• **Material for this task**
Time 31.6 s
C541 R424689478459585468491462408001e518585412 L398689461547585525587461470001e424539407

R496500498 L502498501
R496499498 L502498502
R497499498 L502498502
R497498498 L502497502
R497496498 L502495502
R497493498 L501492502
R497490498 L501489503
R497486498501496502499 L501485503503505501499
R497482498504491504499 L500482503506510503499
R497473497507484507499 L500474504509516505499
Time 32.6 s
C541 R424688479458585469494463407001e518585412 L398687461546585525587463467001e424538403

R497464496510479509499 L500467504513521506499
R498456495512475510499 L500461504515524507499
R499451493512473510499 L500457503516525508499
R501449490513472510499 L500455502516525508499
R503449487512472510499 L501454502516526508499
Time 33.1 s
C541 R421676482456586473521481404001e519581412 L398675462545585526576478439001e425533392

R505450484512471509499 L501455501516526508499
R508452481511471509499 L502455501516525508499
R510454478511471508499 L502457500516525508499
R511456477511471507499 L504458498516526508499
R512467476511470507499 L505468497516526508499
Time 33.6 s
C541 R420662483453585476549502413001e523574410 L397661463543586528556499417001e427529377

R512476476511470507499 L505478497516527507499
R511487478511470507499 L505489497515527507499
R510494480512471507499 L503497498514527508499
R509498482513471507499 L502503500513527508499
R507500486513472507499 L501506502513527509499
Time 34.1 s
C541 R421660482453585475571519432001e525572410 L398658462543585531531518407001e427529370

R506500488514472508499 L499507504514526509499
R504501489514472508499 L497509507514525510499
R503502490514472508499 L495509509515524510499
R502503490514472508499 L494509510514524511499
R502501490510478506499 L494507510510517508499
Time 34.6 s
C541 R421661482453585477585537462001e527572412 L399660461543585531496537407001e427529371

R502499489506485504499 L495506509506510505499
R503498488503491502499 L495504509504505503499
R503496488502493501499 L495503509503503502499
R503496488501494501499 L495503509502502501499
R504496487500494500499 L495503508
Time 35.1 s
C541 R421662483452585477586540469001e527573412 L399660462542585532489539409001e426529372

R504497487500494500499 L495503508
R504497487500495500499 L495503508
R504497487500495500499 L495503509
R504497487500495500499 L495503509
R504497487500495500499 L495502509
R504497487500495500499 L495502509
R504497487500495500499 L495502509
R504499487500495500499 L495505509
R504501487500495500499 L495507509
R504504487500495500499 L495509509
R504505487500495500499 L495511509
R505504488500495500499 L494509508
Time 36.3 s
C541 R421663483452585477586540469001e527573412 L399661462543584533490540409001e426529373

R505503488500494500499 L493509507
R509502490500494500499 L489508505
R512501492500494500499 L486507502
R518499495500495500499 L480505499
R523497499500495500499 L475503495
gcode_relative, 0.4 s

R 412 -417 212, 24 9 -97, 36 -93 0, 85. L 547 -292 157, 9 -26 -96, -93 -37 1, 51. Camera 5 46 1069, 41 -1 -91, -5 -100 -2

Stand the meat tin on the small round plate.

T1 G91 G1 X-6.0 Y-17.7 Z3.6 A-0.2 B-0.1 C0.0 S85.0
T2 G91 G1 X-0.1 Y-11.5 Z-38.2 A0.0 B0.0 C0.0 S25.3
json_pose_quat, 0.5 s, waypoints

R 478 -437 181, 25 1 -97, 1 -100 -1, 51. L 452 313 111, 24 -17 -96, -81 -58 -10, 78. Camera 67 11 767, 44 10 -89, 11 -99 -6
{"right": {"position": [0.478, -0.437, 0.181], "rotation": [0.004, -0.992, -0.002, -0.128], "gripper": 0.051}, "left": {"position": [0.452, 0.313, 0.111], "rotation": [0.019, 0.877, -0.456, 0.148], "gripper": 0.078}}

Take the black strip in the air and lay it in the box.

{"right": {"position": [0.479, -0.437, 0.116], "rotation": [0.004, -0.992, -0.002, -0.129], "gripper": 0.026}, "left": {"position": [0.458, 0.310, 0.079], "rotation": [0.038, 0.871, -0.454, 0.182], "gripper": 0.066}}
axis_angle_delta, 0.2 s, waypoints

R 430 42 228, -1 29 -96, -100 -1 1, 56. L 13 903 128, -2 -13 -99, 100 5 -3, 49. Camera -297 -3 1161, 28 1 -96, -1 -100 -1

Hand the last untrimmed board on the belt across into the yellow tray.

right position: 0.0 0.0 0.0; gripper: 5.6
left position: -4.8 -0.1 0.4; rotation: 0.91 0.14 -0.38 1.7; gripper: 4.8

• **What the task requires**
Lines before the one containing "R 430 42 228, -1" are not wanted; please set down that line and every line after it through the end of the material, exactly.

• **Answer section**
R 430 42 228, -1 29 -96, -100 -1 1, 56. L 13 903 128, -2 -13 -99, 100 5 -3, 49. Camera -297 -3 1161, 28 1 -96, -1 -100 -1

Hand the last untrimmed board on the belt across into the yellow tray.

right position: 0.0 0.0 0.0; gripper: 5.6
left position: -4.8 -0.1 0.4; rotation: 0.91 0.14 -0.38 1.7; gripper: 4.8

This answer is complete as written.